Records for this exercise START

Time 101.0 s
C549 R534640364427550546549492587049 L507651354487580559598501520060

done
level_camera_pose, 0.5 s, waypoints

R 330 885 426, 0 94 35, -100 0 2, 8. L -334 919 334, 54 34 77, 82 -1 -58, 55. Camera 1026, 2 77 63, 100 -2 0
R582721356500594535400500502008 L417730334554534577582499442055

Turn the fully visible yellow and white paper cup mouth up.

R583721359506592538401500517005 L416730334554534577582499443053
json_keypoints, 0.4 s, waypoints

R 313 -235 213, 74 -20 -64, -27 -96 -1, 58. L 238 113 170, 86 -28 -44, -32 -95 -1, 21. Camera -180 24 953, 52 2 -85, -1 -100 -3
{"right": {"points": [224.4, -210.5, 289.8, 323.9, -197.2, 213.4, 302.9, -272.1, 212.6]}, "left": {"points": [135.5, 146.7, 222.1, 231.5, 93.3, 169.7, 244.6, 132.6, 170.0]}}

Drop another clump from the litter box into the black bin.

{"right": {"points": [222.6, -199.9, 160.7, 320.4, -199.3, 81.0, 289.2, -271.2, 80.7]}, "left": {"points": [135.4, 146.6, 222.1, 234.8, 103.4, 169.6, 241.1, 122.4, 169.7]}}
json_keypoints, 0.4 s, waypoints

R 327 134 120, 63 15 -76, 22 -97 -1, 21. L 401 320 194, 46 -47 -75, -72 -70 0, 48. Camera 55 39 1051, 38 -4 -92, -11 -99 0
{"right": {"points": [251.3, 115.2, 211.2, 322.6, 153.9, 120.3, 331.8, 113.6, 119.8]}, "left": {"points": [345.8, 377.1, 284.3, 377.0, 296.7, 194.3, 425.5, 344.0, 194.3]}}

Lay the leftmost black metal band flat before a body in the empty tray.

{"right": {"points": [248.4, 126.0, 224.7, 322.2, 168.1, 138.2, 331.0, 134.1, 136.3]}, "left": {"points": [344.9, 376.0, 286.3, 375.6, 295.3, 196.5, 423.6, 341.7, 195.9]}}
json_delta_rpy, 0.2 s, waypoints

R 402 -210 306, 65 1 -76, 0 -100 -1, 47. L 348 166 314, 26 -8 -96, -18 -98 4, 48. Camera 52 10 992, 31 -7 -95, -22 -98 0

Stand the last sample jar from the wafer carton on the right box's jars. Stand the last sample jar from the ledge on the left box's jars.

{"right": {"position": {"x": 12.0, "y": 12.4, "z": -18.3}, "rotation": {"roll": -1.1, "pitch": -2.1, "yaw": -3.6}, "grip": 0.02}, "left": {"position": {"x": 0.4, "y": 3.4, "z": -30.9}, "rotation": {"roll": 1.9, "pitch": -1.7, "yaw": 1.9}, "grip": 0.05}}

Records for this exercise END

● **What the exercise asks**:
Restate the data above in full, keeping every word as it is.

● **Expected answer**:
Time 101.0 s
C549 R534640364427550546549492587049 L507651354487580559598501520060

done
level_camera_pose, 0.5 s, waypoints

R 330 885 426, 0 94 35, -100 0 2, 8. L -334 919 334, 54 34 77, 82 -1 -58, 55. Camera 1026, 2 77 63, 100 -2 0
R582721356500594535400500502008 L417730334554534577582499442055

Turn the fully visible yellow and white paper cup mouth up.

R583721359506592538401500517005 L416730334554534577582499443053
json_keypoints, 0.4 s, waypoints

R 313 -235 213, 74 -20 -64, -27 -96 -1, 58. L 238 113 170, 86 -28 -44, -32 -95 -1, 21. Camera -180 24 953, 52 2 -85, -1 -100 -3
{"right": {"points": [224.4, -210.5, 289.8, 323.9, -197.2, 213.4, 302.9, -272.1, 212.6]}, "left": {"points": [135.5, 146.7, 222.1, 231.5, 93.3, 169.7, 244.6, 132.6, 170.0]}}

Drop another clump from the litter box into the black bin.

{"right": {"points": [222.6, -199.9, 160.7, 320.4, -199.3, 81.0, 289.2, -271.2, 80.7]}, "left": {"points": [135.4, 146.6, 222.1, 234.8, 103.4, 169.6, 241.1, 122.4, 169.7]}}
json_keypoints, 0.4 s, waypoints

R 327 134 120, 63 15 -76, 22 -97 -1, 21. L 401 320 194, 46 -47 -75, -72 -70 0, 48. Camera 55 39 1051, 38 -4 -92, -11 -99 0
{"right": {"points": [251.3, 115.2, 211.2, 322.6, 153.9, 120.3, 331.8, 113.6, 119.8]}, "left": {"points": [345.8, 377.1, 284.3, 377.0, 296.7, 194.3, 425.5, 344.0, 194.3]}}

Lay the leftmost black metal band flat before a body in the empty tray.

{"right": {"points": [248.4, 126.0, 224.7, 322.2, 168.1, 138.2, 331.0, 134.1, 136.3]}, "left": {"points": [344.9, 376.0, 286.3, 375.6, 295.3, 196.5, 423.6, 341.7, 195.9]}}
json_delta_rpy, 0.2 s, waypoints

R 402 -210 306, 65 1 -76, 0 -100 -1, 47. L 348 166 314, 26 -8 -96, -18 -98 4, 48. Camera 52 10 992, 31 -7 -95, -22 -98 0

Stand the last sample jar from the wafer carton on the right box's jars. Stand the last sample jar from the ledge on the left box's jars.

{"right": {"position": {"x": 12.0, "y": 12.4, "z": -18.3}, "rotation": {"roll": -1.1, "pitch": -2.1, "yaw": -3.6}, "grip": 0.02}, "left": {"position": {"x": 0.4, "y": 3.4, "z": -30.9}, "rotation": {"roll": 1.9, "pitch": -1.7, "yaw": 1.9}, "grip": 0.05}}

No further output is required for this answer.